Un passo verso il volo

So di aver appena decantato casa nuova come il posto più bello del mondo, ma ci sono delle volte in cui, pur essendo molto grande, la sento fin troppo stretta. Mi riferisco a quei pigri pomeriggi autunnali, in cui non hai voglia di fare niente di attuabile tra le mura domestiche. Vorresti solo alzarti e correre fuori, via da tutto e tutti. Poi hai un momento di lucidità, ti guardi intorno, e ti rendi conto di non poterlo fare. Allora ti parte tutta quella BELLISSIMA serie di pensieri del tipo: "Vorrei poter volare sopra tutta questa merda" o  più "realisticamente" : " Non vedo l'ora di schiantare la carrozzina in autostrada". Tutta questa lagnosissima premessa serve a ribadire che il vero problema, mio e di PARTE delle persone con disabiltà fisica, è solo un corpo non in grado di seguire il flusso delle idee. 
Ma siccome vivo in un mondo in continuo movimento so benissimo di non essere nelle peggiori condizioni possibili. Solo in Italia ci sono MOLTISSIME persone affette da malattie genetiche rare che aspettano una cura, e pur non avendo una patologia genetica, io dico che anche loro avrebbero diritto di volare <3

5 commenti:

  1. Sono d'accordissimo con te. Io non riesco a sopportare coloro che trattano le persone in sedia a rotelle come se fossero dei bambini stupidi che hanno sempre bisogno di assistenza fisica e morale; lo trovo irritante. Credo che tutti abbiamo diritto a sbagliare, a cadere e a rialzarsi.
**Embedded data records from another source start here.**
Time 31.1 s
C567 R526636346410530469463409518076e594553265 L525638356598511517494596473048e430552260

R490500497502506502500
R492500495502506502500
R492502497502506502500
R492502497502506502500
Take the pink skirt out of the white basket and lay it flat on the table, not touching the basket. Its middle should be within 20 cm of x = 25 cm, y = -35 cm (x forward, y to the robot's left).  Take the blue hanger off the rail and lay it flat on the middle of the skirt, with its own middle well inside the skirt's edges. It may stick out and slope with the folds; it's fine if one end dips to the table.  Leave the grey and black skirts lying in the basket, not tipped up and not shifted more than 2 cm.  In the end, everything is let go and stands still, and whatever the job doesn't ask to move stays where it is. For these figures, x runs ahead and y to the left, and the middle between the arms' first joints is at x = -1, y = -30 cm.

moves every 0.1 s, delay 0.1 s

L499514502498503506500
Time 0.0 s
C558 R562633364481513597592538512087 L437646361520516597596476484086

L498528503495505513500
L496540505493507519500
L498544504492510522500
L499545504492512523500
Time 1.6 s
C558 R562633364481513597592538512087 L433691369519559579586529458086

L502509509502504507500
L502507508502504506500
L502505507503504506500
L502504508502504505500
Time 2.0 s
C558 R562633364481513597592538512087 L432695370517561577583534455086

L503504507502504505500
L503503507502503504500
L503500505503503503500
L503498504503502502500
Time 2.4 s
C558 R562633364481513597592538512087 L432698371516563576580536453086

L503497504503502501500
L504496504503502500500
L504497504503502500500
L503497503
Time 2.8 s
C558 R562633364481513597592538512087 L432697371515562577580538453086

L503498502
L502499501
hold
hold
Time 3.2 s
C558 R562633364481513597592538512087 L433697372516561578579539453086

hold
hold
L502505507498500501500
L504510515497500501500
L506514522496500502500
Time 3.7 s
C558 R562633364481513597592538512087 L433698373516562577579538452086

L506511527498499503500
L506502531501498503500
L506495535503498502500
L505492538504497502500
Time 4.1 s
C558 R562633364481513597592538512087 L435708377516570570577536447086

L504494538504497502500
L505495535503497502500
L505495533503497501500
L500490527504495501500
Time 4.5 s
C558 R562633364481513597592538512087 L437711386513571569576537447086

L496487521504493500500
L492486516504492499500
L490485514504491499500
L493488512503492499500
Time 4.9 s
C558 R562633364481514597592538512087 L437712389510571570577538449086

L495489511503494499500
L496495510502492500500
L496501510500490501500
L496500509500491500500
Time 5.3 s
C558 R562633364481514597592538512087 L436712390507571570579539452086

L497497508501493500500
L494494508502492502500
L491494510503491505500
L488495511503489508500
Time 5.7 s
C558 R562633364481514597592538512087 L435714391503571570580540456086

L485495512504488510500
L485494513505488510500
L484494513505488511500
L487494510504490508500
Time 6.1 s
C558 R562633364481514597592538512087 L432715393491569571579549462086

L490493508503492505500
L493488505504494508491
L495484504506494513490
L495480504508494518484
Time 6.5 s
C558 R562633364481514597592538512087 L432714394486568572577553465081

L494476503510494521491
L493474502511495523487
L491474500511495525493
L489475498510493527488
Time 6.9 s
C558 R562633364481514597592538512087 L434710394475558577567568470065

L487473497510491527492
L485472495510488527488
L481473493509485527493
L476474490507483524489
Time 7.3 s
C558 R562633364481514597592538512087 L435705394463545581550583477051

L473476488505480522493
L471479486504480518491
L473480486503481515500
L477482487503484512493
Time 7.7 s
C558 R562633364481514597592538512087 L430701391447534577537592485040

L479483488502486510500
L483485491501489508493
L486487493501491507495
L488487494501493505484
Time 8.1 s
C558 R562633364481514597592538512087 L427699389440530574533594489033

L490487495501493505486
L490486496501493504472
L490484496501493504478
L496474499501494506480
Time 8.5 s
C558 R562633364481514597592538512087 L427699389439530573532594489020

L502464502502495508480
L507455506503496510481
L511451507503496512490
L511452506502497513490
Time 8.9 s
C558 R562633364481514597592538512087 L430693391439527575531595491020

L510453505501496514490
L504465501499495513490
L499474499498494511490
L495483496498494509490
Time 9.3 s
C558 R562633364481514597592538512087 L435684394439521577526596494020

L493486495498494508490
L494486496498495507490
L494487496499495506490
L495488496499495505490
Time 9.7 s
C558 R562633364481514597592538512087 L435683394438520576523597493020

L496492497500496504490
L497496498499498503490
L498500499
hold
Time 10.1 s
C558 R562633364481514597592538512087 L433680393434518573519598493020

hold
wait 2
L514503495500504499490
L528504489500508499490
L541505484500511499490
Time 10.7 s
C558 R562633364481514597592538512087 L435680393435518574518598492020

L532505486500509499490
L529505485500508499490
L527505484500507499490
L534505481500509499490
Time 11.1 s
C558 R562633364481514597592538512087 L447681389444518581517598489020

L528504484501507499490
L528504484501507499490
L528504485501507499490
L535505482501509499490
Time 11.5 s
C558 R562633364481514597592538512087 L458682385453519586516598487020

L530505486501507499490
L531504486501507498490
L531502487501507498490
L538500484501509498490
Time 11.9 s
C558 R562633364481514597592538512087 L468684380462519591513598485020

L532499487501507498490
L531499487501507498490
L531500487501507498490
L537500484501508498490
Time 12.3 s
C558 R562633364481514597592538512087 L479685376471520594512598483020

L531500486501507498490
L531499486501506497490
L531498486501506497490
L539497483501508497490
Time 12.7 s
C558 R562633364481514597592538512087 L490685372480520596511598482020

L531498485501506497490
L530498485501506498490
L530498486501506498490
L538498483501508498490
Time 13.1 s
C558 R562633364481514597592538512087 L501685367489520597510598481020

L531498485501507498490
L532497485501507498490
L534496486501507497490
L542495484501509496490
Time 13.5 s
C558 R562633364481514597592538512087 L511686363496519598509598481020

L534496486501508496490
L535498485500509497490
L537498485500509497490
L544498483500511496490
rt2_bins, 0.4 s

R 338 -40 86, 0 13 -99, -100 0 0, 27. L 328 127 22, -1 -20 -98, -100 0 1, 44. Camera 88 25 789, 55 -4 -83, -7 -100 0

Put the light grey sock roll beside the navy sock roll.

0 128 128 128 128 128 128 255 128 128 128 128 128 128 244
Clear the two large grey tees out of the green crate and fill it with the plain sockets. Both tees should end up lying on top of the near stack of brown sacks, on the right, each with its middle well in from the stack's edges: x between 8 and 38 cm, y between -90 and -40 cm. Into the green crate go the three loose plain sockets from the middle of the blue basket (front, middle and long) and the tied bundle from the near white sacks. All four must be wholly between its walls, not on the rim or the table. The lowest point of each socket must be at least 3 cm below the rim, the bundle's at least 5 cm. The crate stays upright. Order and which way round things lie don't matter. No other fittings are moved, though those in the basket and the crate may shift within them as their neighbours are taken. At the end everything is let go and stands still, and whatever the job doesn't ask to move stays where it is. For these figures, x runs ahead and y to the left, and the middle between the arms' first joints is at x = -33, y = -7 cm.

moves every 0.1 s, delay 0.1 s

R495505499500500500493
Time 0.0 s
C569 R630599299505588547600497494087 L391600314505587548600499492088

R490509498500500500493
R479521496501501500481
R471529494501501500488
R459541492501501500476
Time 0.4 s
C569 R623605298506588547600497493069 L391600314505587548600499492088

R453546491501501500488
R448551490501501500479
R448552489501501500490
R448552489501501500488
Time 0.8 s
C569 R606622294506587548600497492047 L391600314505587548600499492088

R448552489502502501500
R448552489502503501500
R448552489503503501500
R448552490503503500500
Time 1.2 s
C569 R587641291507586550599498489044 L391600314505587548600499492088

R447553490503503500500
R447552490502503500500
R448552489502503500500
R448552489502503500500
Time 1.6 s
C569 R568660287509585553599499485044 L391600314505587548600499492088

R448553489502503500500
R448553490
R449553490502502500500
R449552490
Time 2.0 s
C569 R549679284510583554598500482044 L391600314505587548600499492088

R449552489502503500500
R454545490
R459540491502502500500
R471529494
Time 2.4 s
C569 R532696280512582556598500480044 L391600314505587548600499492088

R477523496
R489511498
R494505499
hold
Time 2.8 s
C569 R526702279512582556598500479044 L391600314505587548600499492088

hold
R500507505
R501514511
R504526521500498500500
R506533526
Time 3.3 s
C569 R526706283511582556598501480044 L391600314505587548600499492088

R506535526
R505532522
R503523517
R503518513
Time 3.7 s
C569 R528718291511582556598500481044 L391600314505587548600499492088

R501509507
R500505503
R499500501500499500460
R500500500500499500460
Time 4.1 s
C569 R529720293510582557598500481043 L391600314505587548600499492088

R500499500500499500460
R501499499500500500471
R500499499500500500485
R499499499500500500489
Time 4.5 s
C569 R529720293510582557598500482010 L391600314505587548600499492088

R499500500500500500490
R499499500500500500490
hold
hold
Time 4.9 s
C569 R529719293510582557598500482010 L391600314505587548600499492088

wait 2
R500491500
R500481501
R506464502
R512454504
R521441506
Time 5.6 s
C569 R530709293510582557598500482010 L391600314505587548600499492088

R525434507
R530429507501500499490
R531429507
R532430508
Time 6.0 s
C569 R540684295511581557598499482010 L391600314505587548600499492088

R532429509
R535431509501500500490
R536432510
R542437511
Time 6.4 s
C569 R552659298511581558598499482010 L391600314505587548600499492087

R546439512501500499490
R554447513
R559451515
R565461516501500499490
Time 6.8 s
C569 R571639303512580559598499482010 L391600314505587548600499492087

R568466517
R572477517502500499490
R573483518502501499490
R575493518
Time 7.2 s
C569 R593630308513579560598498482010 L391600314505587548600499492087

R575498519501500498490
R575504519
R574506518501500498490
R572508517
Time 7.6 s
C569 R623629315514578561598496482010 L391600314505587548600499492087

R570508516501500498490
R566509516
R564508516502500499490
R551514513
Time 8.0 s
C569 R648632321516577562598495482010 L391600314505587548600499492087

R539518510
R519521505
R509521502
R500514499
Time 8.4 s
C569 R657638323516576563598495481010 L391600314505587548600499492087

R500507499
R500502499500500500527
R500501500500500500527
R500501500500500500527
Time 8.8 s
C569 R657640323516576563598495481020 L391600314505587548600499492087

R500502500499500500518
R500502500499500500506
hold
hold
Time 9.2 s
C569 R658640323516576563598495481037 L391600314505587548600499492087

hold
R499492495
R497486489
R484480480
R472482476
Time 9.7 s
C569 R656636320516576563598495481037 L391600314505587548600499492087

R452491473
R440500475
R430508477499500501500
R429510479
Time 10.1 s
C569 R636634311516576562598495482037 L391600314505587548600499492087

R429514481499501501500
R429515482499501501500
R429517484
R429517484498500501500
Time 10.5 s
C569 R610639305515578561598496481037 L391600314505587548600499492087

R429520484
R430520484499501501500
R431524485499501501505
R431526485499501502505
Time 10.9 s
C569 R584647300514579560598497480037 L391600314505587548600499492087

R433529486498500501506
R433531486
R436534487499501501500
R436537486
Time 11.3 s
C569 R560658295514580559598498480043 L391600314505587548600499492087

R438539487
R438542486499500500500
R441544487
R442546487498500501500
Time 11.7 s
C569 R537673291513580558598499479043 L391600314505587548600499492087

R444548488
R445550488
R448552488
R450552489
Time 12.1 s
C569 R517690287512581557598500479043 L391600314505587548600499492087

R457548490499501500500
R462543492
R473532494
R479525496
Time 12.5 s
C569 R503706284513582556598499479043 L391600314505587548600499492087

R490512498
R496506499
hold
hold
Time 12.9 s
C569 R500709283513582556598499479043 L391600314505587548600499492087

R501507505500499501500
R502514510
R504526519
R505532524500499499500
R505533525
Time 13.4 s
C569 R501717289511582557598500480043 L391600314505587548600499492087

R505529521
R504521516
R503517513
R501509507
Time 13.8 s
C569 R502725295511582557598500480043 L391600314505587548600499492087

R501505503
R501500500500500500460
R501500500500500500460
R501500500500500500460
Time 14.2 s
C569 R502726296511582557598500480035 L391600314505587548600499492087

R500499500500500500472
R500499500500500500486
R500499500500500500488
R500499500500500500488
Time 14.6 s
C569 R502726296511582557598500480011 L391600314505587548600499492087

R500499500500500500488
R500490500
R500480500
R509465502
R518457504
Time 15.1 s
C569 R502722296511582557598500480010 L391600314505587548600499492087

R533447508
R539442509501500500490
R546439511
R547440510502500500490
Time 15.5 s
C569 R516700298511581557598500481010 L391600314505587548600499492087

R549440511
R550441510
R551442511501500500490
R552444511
Penso che chiedervi in continuazione: "Hai bisogno di una mano?", "Ce la fai da solo/a", vi metta davvero in imbarazzo, e che se aveste bisogno di aiuto lo chiedereste senza problemi. Ho avuto a che fare con disabili, e ho notato che comportarsi così, non fa altro che accentuare la vostra insicurezza, il vostro sentirvi "diversi". Correggimi se sbaglio ;)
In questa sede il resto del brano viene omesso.